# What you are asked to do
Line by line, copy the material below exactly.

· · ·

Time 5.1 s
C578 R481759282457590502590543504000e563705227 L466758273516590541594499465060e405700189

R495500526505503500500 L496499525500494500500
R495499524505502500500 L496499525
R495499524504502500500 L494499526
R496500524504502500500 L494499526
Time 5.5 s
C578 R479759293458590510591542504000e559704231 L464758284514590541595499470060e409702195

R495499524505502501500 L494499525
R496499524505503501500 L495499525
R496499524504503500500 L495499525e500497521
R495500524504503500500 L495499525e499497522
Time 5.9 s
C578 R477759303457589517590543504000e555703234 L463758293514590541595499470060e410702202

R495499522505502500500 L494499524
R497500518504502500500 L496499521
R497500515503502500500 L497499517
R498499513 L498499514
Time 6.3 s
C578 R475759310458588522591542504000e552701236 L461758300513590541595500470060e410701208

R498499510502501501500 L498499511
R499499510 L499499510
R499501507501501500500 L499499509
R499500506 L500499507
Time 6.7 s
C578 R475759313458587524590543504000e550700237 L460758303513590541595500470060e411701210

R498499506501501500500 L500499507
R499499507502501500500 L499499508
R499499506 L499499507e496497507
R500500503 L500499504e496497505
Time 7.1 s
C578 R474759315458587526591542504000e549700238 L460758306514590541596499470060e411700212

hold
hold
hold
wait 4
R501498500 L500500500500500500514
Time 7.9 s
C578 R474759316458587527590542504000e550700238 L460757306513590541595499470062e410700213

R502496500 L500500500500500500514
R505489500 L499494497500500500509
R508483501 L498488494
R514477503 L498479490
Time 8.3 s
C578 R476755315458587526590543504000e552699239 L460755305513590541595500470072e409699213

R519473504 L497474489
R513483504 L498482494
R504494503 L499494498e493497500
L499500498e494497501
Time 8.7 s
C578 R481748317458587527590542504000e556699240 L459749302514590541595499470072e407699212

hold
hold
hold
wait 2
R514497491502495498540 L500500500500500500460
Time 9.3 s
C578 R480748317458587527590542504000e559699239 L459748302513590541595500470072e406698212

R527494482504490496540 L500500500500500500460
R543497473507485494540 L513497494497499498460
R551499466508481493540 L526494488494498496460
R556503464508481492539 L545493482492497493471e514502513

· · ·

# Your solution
Time 5.1 s
C578 R481759282457590502590543504000e563705227 L466758273516590541594499465060e405700189

R495500526505503500500 L496499525500494500500
R495499524505502500500 L496499525
R495499524504502500500 L494499526
R496500524504502500500 L494499526
Time 5.5 s
C578 R479759293458590510591542504000e559704231 L464758284514590541595499470060e409702195

R495499524505502501500 L494499525
R496499524505503501500 L495499525
R496499524504503500500 L495499525e500497521
R495500524504503500500 L495499525e499497522
Time 5.9 s
C578 R477759303457589517590543504000e555703234 L463758293514590541595499470060e410702202

R495499522505502500500 L494499524
R497500518504502500500 L496499521
R497500515503502500500 L497499517
R498499513 L498499514
Time 6.3 s
C578 R475759310458588522591542504000e552701236 L461758300513590541595500470060e410701208

R498499510502501501500 L498499511
R499499510 L499499510
R499501507501501500500 L499499509
R499500506 L500499507
Time 6.7 s
C578 R475759313458587524590543504000e550700237 L460758303513590541595500470060e411701210

R498499506501501500500 L500499507
R499499507502501500500 L499499508
R499499506 L499499507e496497507
R500500503 L500499504e496497505
Time 7.1 s
C578 R474759315458587526591542504000e549700238 L460758306514590541596499470060e411700212

hold
hold
hold
wait 4
R501498500 L500500500500500500514
Time 7.9 s
C578 R474759316458587527590542504000e550700238 L460757306513590541595499470062e410700213

R502496500 L500500500500500500514
R505489500 L499494497500500500509
R508483501 L498488494
R514477503 L498479490
Time 8.3 s
C578 R476755315458587526590543504000e552699239 L460755305513590541595500470072e409699213

R519473504 L497474489
R513483504 L498482494
R504494503 L499494498e493497500
L499500498e494497501
Time 8.7 s
C578 R481748317458587527590542504000e556699240 L459749302514590541595499470072e407699212

hold
hold
hold
wait 2
R514497491502495498540 L500500500500500500460
Time 9.3 s
C578 R480748317458587527590542504000e559699239 L459748302513590541595500470072e406698212

R527494482504490496540 L500500500500500500460
R543497473507485494540 L513497494497499498460
R551499466508481493540 L526494488494498496460
R556503464508481492539 L545493482492497493471e514502513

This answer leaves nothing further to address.